Spinraza for spinal muscular atrophy (2016)
Biogen and Ionis Pharmaceuticals won FDA approval for nusinersen (Spinraza), an antisense oligonucleotide delivered via intrathecal injection to treat spinal muscular atrophy (SMA), a genetic disease that destroys motor neurons in infants and children. In the pivotal ENDEAR trial, 51 percent of treated infants achieved motor milestones versus zero percent in the control group, with a 47 percent reduction in the risk of death or permanent ventilation.
Spinraza became the first approved treatment for SMA and demonstrated that antisense oligonucleotides delivered to the central nervous system could modify a genetic disease. It generated over $2 billion in annual revenue at peak.
Spinraza validated the entire class of intrathecally delivered antisense oligonucleotides for neurological genetic diseases and proved that boosting protein production from a related gene could compensate for a defective one—the same principle underlying zorevunersen.

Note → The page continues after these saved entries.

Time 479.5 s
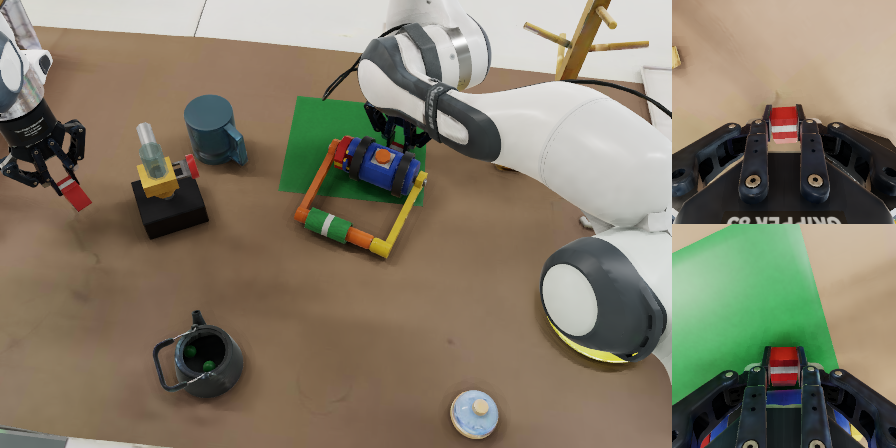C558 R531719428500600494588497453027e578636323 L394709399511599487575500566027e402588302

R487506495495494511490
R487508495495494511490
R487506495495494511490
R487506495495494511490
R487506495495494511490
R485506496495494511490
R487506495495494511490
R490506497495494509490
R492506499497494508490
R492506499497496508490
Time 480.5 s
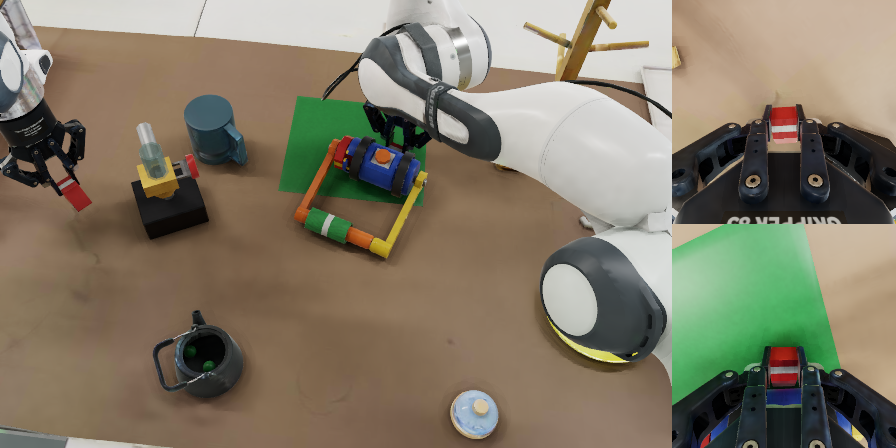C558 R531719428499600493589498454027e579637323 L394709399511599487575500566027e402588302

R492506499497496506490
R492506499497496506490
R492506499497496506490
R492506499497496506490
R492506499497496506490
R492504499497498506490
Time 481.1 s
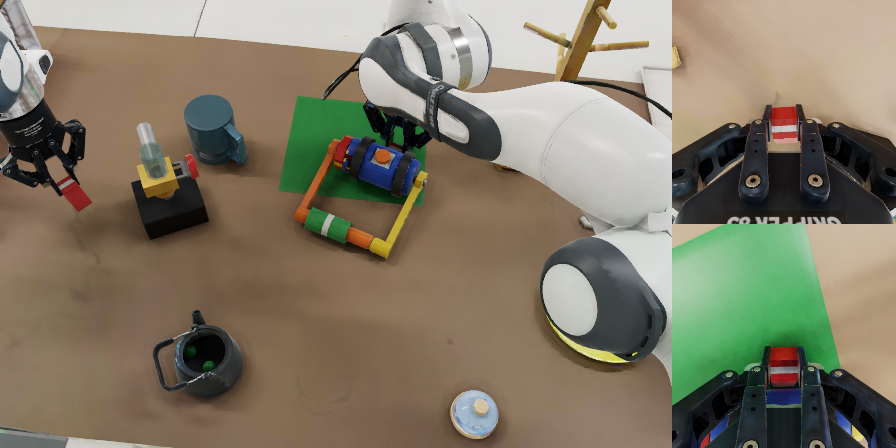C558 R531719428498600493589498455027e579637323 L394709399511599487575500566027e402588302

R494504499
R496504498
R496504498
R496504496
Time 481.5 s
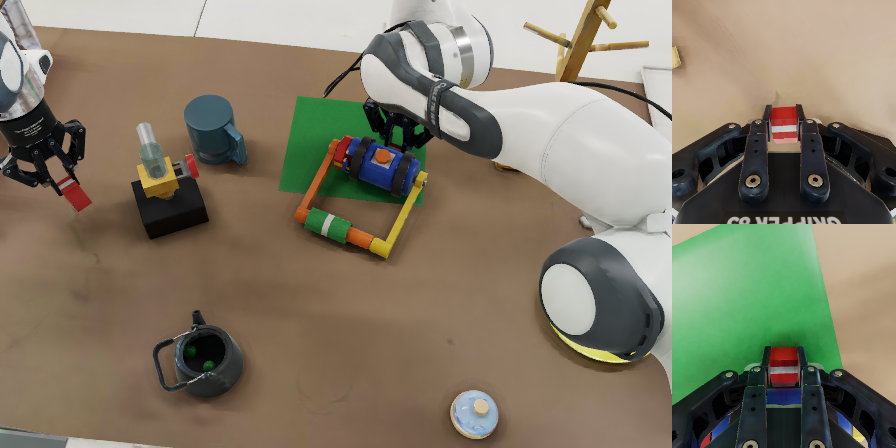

Zorevunersen uses the same drug class (antisense oligonucleotide), the same delivery method (intrathecal injection), and involves the same commercial partner (Biogen) as Spinraza. Adrian Krainer, Stoke's co-founder, contributed to the RNA splicing research that enabled Spinraza. The Dravet program is essentially applying lessons from the SMA success to a different genetic disease.